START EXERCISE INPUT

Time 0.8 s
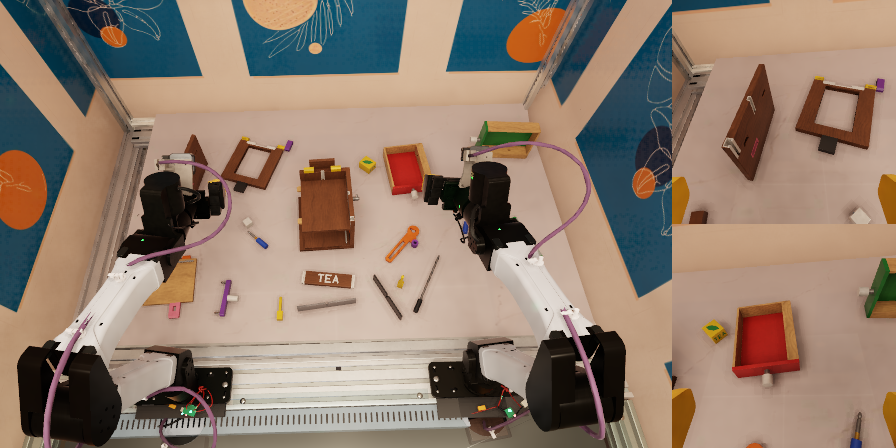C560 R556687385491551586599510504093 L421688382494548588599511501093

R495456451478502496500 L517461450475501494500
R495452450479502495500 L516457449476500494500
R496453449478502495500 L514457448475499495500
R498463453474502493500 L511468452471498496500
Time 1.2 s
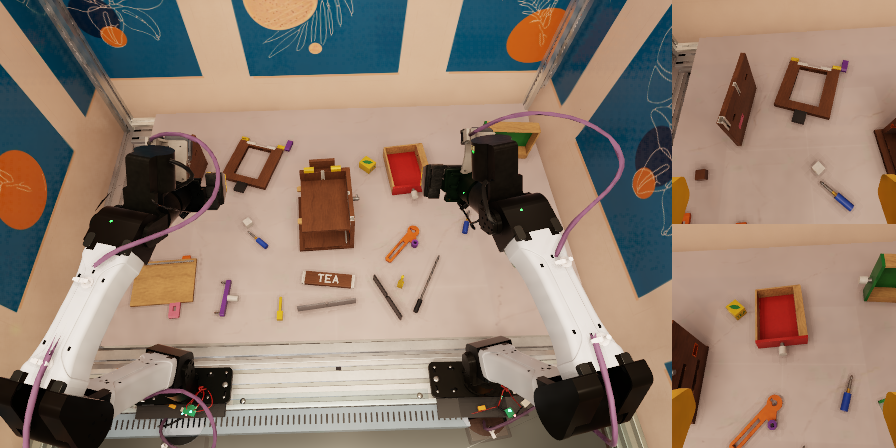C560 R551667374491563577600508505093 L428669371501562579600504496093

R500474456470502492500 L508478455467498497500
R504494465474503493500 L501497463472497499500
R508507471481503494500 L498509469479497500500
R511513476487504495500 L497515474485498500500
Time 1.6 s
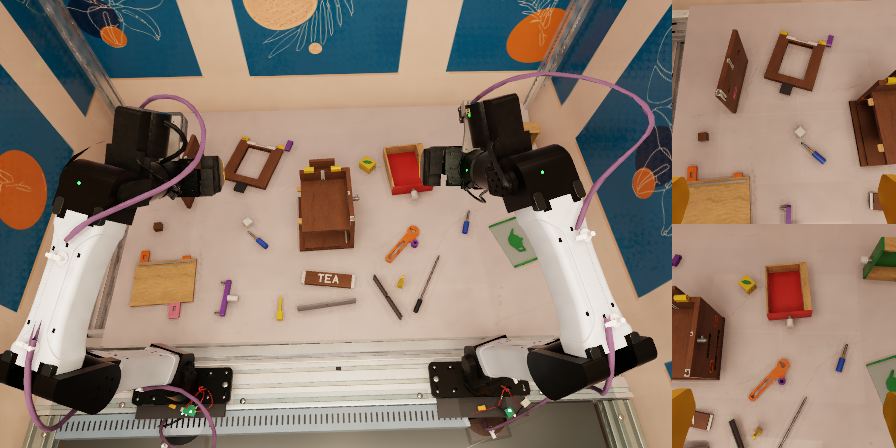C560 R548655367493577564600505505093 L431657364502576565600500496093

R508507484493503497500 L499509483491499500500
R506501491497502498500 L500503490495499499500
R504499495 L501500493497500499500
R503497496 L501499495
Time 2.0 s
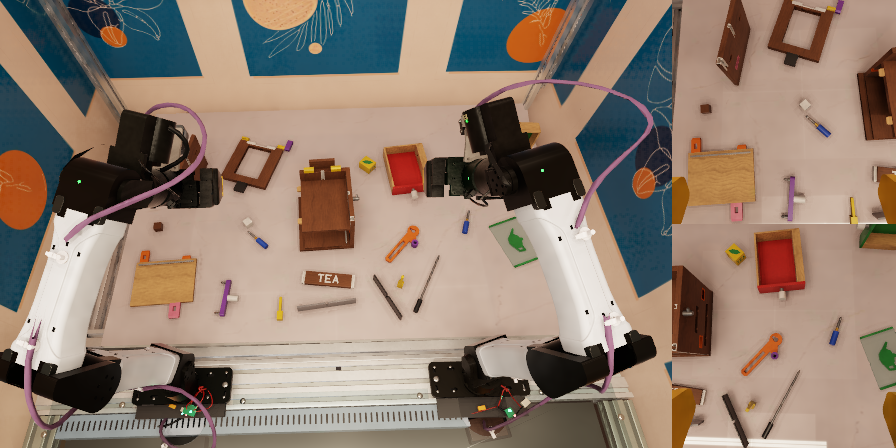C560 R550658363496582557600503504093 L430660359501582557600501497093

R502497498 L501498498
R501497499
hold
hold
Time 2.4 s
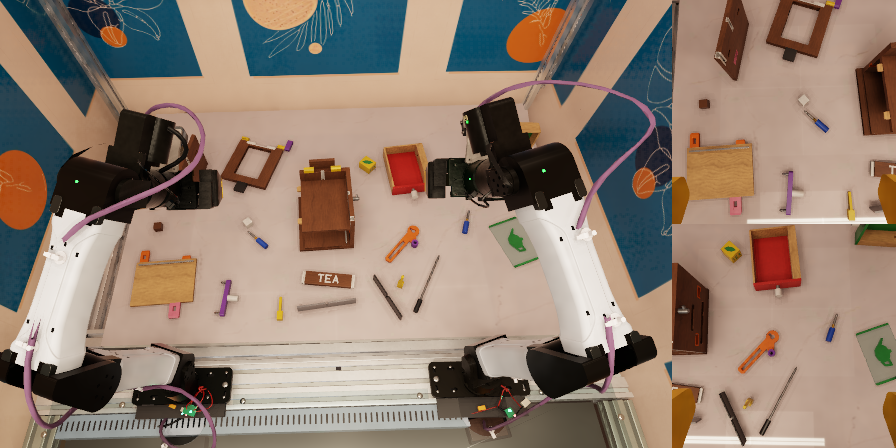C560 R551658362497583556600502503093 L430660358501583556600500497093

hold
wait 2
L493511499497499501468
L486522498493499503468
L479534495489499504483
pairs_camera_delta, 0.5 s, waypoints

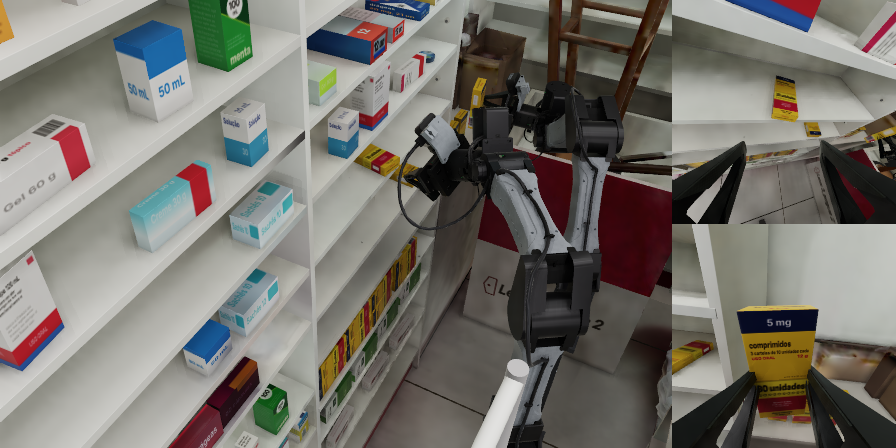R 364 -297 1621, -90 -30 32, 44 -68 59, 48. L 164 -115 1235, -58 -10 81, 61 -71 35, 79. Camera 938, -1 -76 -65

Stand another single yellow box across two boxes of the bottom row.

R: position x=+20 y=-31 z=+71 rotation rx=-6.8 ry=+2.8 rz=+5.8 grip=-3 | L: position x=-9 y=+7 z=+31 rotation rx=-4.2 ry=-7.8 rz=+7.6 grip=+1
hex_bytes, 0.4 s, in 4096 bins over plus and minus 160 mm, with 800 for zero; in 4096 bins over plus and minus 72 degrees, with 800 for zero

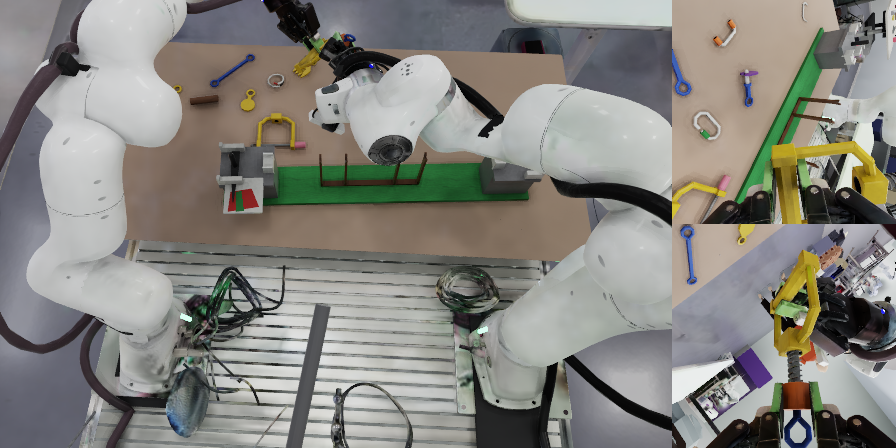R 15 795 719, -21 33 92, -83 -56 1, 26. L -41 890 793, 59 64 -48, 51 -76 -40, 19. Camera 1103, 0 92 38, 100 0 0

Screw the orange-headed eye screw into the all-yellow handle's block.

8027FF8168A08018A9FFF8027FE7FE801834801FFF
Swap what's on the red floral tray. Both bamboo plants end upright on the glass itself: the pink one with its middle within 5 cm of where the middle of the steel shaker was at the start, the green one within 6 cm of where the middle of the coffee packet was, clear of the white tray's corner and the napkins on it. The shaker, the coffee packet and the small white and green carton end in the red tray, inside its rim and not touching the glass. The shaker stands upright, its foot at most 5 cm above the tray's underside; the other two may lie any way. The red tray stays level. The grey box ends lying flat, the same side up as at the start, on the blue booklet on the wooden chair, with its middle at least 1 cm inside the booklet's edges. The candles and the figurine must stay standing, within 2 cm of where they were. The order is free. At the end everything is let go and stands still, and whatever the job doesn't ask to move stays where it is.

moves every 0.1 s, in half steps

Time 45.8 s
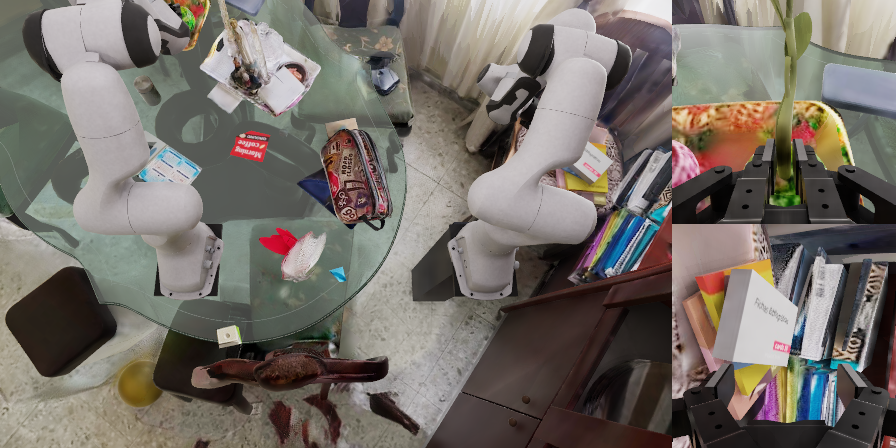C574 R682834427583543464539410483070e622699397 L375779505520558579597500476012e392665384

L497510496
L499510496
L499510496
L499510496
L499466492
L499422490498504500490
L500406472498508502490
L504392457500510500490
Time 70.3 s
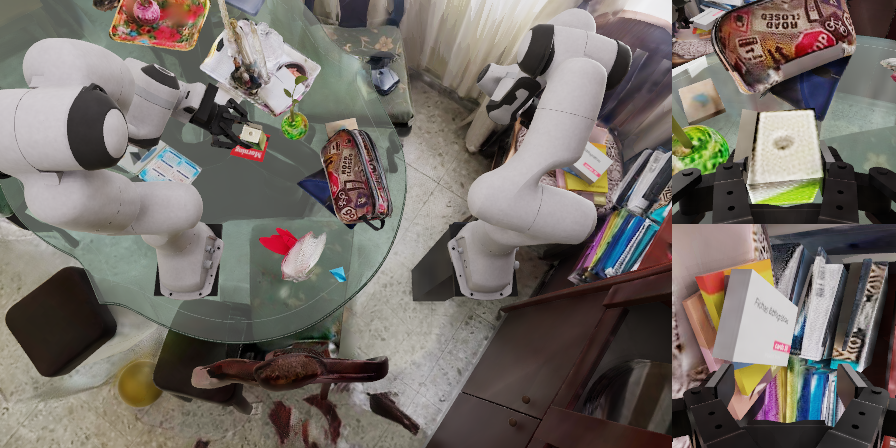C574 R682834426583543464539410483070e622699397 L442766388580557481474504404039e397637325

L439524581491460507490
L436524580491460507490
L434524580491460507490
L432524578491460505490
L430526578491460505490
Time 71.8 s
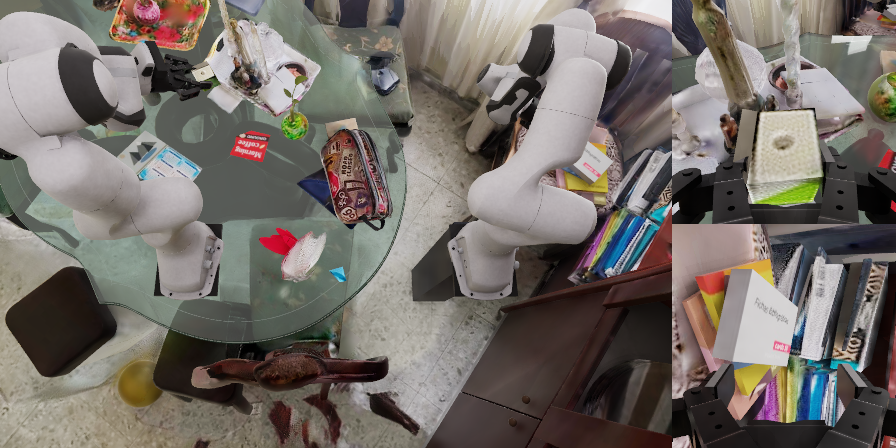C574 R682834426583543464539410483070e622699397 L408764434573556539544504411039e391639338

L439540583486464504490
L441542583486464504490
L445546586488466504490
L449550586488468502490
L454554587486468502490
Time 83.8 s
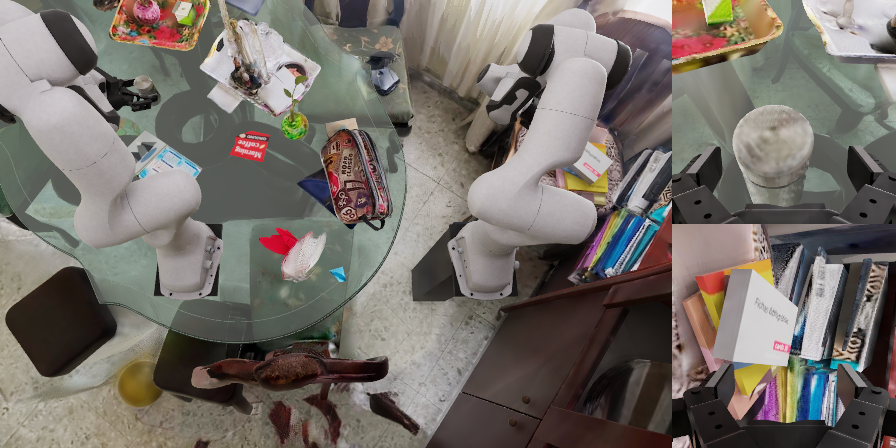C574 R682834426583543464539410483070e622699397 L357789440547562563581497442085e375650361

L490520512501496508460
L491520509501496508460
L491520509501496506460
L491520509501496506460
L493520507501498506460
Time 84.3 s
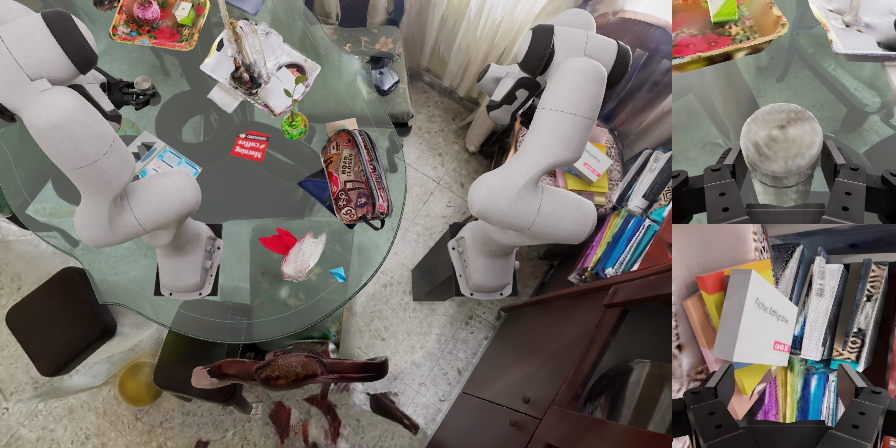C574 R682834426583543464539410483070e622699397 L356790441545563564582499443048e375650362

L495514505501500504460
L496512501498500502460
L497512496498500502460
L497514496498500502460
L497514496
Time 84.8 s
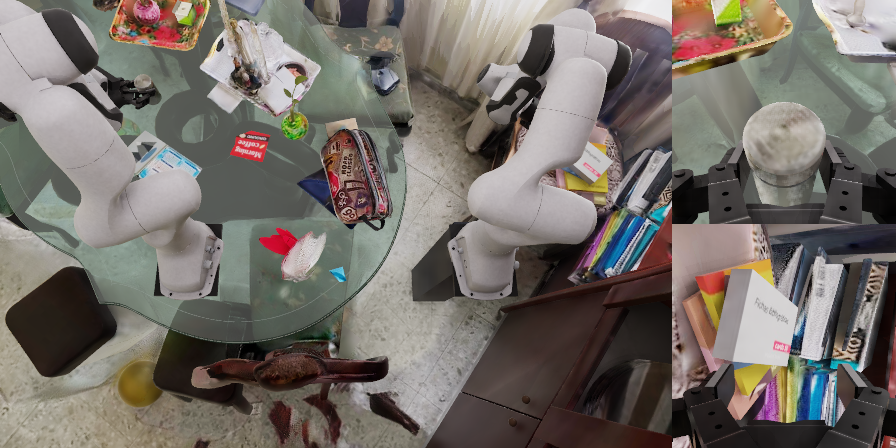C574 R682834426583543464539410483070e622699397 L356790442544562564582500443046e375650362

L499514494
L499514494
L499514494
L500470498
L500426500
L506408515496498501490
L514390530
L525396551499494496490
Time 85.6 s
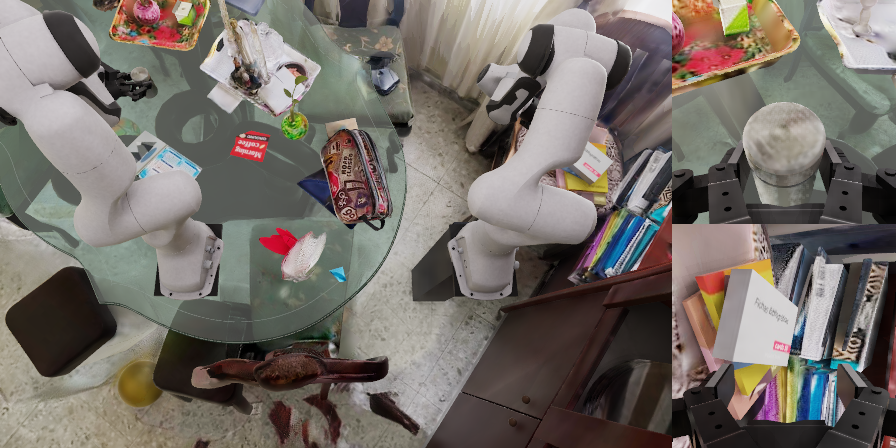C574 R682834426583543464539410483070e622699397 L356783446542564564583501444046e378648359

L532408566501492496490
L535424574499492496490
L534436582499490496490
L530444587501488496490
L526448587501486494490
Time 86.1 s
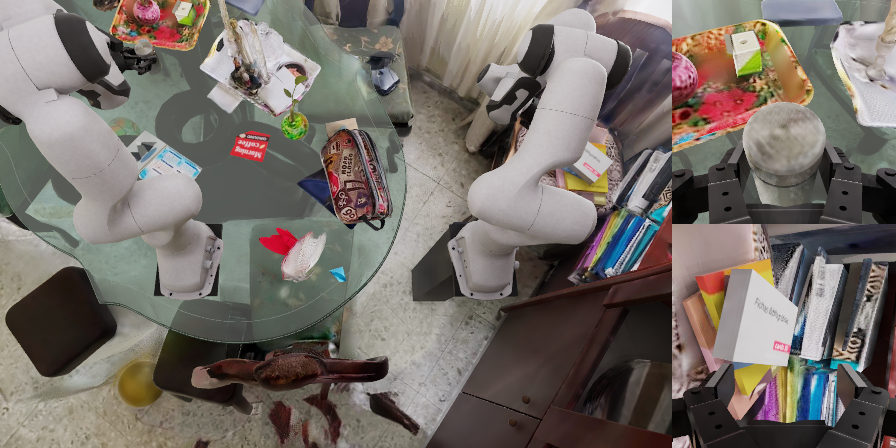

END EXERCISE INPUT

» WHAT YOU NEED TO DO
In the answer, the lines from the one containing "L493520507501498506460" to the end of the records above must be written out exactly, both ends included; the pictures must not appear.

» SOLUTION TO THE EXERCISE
L493520507501498506460
Time 84.3 s
C574 R682834426583543464539410483070e622699397 L356790441545563564582499443048e375650362

L495514505501500504460
L496512501498500502460
L497512496498500502460
L497514496498500502460
L497514496
Time 84.8 s
C574 R682834426583543464539410483070e622699397 L356790442544562564582500443046e375650362

L499514494
L499514494
L499514494
L500470498
L500426500
L506408515496498501490
L514390530
L525396551499494496490
Time 85.6 s
C574 R682834426583543464539410483070e622699397 L356783446542564564583501444046e378648359

L532408566501492496490
L535424574499492496490
L534436582499490496490
L530444587501488496490
L526448587501486494490
Time 86.1 s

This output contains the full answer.